Discussion:
[PATCH] mwrap 2.0.0 mwrap - LD_PRELOAD malloc wrapper for Ruby
Eric Wong
2018-07-20 09:25:16 UTC
Permalink
mwrap is designed to answer the question:

Which lines of Ruby are hitting malloc the most?

mwrap wraps all malloc-family calls to trace the Ruby source
location of such calls and bytes allocated at each callsite.
As of mwrap 2.0.0, it can also function as a leak detector
and show live allocations at every call site. Depending on
your application and workload, the overhead is roughly a 50%
increase memory and runtime.

It works best for allocations under GVL, but tries to track
numeric caller addresses for allocations made without GVL so you
can get an idea of how much memory usage certain extensions and
native libraries use.

It requires the concurrent lock-free hash table from the
Userspace RCU project: https://liburcu.org/

It does not require recompiling or rebuilding Ruby, but only
supports Ruby trunk (2.6.0dev+) on a few platforms:

* GNU/Linux
* FreeBSD (tested 11.1)

It may work on NetBSD, OpenBSD and DragonFly BSD.


Changes in 2.0.0:

This release includes significant changes to track live
allocations and frees. It can find memory leaks from malloc
with less overhead than valgrind's leakchecker and there is a
new Rack endpoint (MwrapRack) which can display live allocation
stats.

API additions:

* Mwrap#[] - https://80x24.org/mwrap/Mwrap.html#method-c-5B-5D
* Mwrap::SourceLocation - https://80x24.org/mwrap/Mwrap/SourceLocation.html
* MwrapRack - https://80x24.org/mwrap/MwrapRack.html

Incompatible changes:

* Mwrap.clear now an alias to Mwrap.reset; as it's unsafe
to implement the new Mwrap#[] API otherwise:
https://80x24.org/mwrap-public/20180716211933.5835-12-***@80x24.org/

26 changes since v1.0.0:

README: improve usage example
MANIFEST: add .document
add benchmark
use __attribute__((weak)) instead of dlsym
Mwrap.dump: do not segfault on invalid IO arg
bin/mwrap: support LISTEN_FDS env from systemd
support per-allocation headers for per-alloc tracking
mwrap: use malloc to do our own memalign
hold RCU read lock to insert each allocation
realloc: do not copy if allocation failed
internal_memalign: do not assume real_malloc succeeds
ensure ENOMEM is preserved in errno when appropriate
memalign: check alignment on all public functions
reduce stack usage from file names
resolve real_malloc earlier for C++ programs
allow analyzing live allocations via Mwrap[location]
alias Mwrap.clear to Mwrap.reset
implement accessors for SourceLocation
mwrap_aref: quiet -Wshorten-64-to-32 warning
fixes for FreeBSD 11.1...
use memrchr to extract address under glibc
do not track allocations for constructor and Init_
disable memalign tracking by default
support Mwrap.quiet to temporarily disable allocation tracking
mwrap_rack: Rack app to track live allocations
documentation updates for 2.0.0 release

Unsubscribe: <mailto:ruby-talk-***@ruby-lang.org?subject=unsubscribe>
<http://lists.ruby-lang.org/cgi-bin/mailman/options/ruby-talk>
Eric Wong
2018-07-20 09:34:16 UTC
Permalink
Oops, forgot to include links, and title is [ANN] :x

Mailing list:

https://80x24.org/mwrap-public/
nntp://80x24.org/inbox.comp.lang.ruby.mwrap
mailto:mwrap-***@80x24.org (no HTML mail, please)

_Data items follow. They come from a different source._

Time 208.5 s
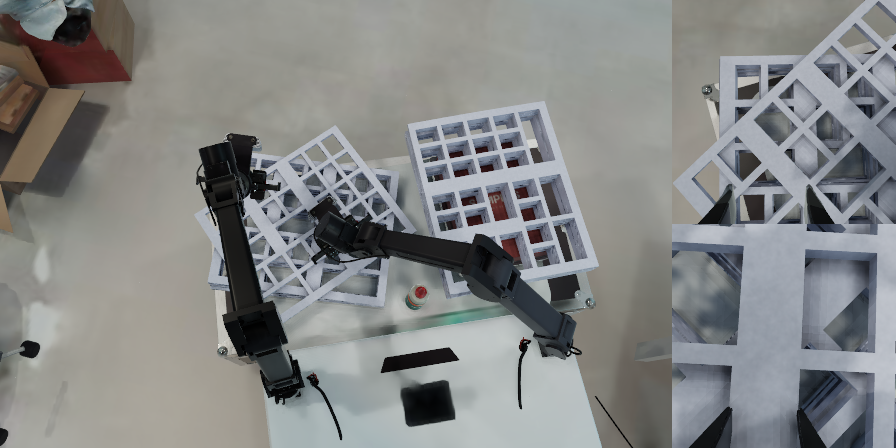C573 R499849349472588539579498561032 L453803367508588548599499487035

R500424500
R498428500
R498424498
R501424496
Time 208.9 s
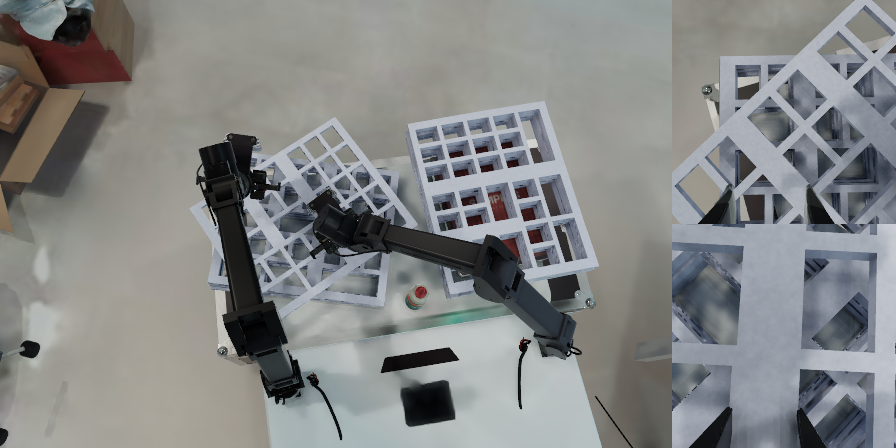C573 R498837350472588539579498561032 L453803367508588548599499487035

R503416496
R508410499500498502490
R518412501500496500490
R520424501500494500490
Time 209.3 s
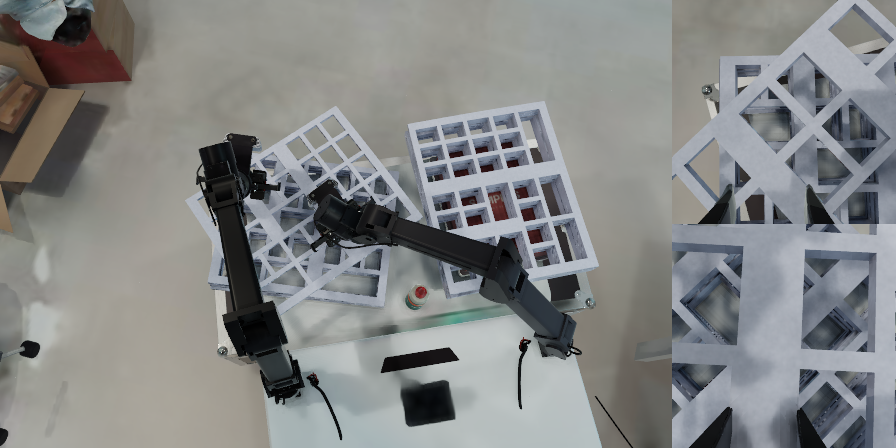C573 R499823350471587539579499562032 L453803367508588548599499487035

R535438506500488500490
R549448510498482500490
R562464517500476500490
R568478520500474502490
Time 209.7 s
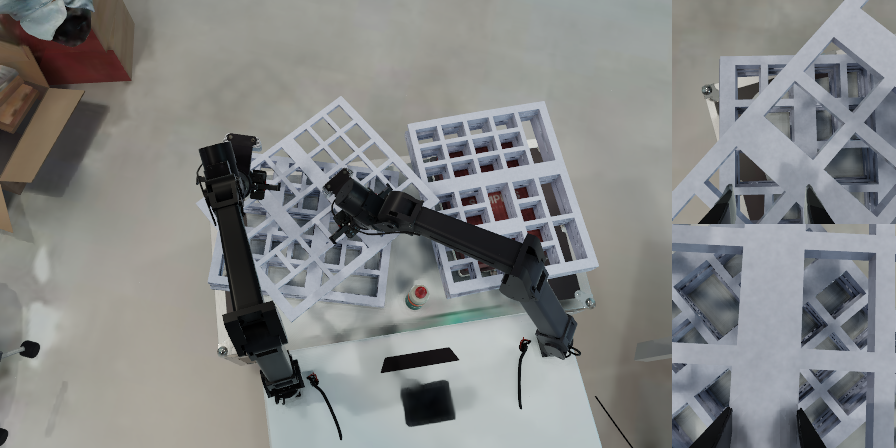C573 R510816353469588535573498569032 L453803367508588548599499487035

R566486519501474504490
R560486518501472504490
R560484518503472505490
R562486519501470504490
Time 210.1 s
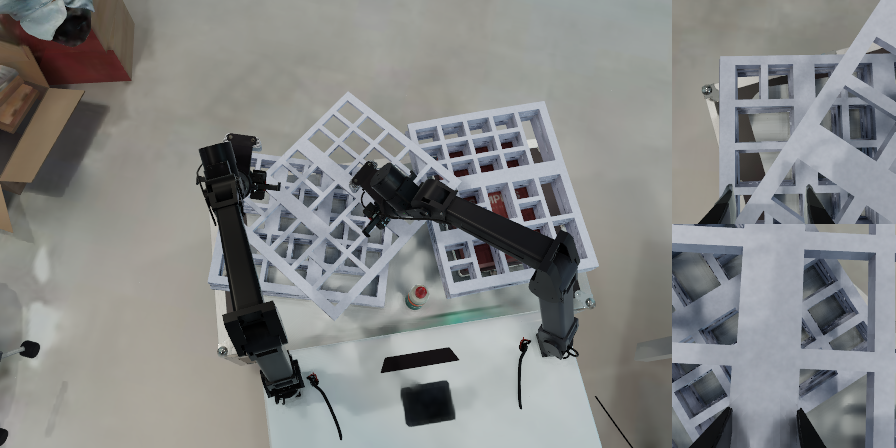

git clone https://80x24.org/mwrap.git

homepage + rdoc: https://80x24.org/mwrap/

Unsubscribe: <mailto:ruby-talk-***@ruby-lang.org?subject=unsubscribe>
<http://lists.ruby-lang.org/cgi-bin/mailman/options/ruby-talk>
Sam Saffron
2018-07-26 01:36:25 UTC
Permalink
I am using mwrap to debug a little leak at the moment, one feature
request I do have though is a tally of totals.

It would be nice if it could keep track of total allocated and total
released. That way if my RSS is bloating I can tell if it is due to
fragmentation or if it is due to a genuine leak really quick.

Unsubscribe: <mailto:ruby-talk-***@ruby-lang.org?subject=unsubscribe>
<http://lists.ruby-lang.org/cgi-bin/mailman/options/ruby-talk>
Sam Saffron
2018-07-26 01:37:41 UTC
Permalink
Just to clarify here, I mean 2 single global totals, not a per row
kind of thing.
Post by Sam Saffron
I am using mwrap to debug a little leak at the moment, one feature
request I do have though is a tally of totals.
It would be nice if it could keep track of total allocated and total
released. That way if my RSS is bloating I can tell if it is due to
fragmentation or if it is due to a genuine leak really quick.
Unsubscribe: <mailto:ruby-talk-***@ruby-lang.org?subject=unsubscribe>
<http://lists.ruby-lang.org/cgi-bin/mailman/options/ruby-talk>
Eric Wong
2018-07-26 02:46:01 UTC
Permalink
Post by Sam Saffron
Just to clarify here, I mean 2 single global totals, not a per row
kind of thing.
Post by Sam Saffron
I am using mwrap to debug a little leak at the moment, one feature
request I do have though is a tally of totals.
It would be nice if it could keep track of total allocated and total
released. That way if my RSS is bloating I can tell if it is due to
fragmentation or if it is due to a genuine leak really quick.
Something like the patch below? (Barely tested)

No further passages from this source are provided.